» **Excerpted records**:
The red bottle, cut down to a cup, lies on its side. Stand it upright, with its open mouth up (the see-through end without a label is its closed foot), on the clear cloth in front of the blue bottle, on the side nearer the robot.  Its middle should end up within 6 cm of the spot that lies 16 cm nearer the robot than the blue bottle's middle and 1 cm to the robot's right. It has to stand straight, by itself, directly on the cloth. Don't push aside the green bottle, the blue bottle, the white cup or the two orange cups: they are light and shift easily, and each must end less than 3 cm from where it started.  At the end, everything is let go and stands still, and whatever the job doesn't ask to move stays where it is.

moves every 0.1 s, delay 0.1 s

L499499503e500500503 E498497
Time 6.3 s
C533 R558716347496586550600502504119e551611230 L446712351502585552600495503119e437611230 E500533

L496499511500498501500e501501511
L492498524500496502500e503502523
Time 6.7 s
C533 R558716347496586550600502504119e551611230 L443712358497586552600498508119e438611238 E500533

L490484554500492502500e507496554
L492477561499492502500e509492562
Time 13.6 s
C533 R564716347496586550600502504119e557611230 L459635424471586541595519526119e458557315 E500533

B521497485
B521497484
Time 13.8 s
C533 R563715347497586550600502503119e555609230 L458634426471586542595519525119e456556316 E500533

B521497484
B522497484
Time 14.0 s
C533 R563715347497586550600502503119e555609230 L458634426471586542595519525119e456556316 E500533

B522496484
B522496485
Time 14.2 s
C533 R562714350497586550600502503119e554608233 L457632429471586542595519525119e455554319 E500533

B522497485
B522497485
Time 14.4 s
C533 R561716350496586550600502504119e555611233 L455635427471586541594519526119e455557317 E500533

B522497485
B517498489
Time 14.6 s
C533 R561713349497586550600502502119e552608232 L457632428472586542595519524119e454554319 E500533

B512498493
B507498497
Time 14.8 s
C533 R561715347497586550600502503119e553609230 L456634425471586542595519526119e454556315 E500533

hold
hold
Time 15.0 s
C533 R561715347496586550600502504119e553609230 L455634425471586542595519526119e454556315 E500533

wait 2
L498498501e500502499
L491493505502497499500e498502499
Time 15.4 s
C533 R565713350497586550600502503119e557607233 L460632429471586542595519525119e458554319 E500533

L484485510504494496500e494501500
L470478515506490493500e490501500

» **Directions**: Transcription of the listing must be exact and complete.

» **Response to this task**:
The red bottle, cut down to a cup, lies on its side. Stand it upright, with its open mouth up (the see-through end without a label is its closed foot), on the clear cloth in front of the blue bottle, on the side nearer the robot.  Its middle should end up within 6 cm of the spot that lies 16 cm nearer the robot than the blue bottle's middle and 1 cm to the robot's right. It has to stand straight, by itself, directly on the cloth. Don't push aside the green bottle, the blue bottle, the white cup or the two orange cups: they are light and shift easily, and each must end less than 3 cm from where it started.  At the end, everything is let go and stands still, and whatever the job doesn't ask to move stays where it is.

moves every 0.1 s, delay 0.1 s

L499499503e500500503 E498497
Time 6.3 s
C533 R558716347496586550600502504119e551611230 L446712351502585552600495503119e437611230 E500533

L496499511500498501500e501501511
L492498524500496502500e503502523
Time 6.7 s
C533 R558716347496586550600502504119e551611230 L443712358497586552600498508119e438611238 E500533

L490484554500492502500e507496554
L492477561499492502500e509492562
Time 13.6 s
C533 R564716347496586550600502504119e557611230 L459635424471586541595519526119e458557315 E500533

B521497485
B521497484
Time 13.8 s
C533 R563715347497586550600502503119e555609230 L458634426471586542595519525119e456556316 E500533

B521497484
B522497484
Time 14.0 s
C533 R563715347497586550600502503119e555609230 L458634426471586542595519525119e456556316 E500533

B522496484
B522496485
Time 14.2 s
C533 R562714350497586550600502503119e554608233 L457632429471586542595519525119e455554319 E500533

B522497485
B522497485
Time 14.4 s
C533 R561716350496586550600502504119e555611233 L455635427471586541594519526119e455557317 E500533

B522497485
B517498489
Time 14.6 s
C533 R561713349497586550600502502119e552608232 L457632428472586542595519524119e454554319 E500533

B512498493
B507498497
Time 14.8 s
C533 R561715347497586550600502503119e553609230 L456634425471586542595519526119e454556315 E500533

hold
hold
Time 15.0 s
C533 R561715347496586550600502504119e553609230 L455634425471586542595519526119e454556315 E500533

wait 2
L498498501e500502499
L491493505502497499500e498502499
Time 15.4 s
C533 R565713350497586550600502503119e557607233 L460632429471586542595519525119e458554319 E500533

L484485510504494496500e494501500
L470478515506490493500e490501500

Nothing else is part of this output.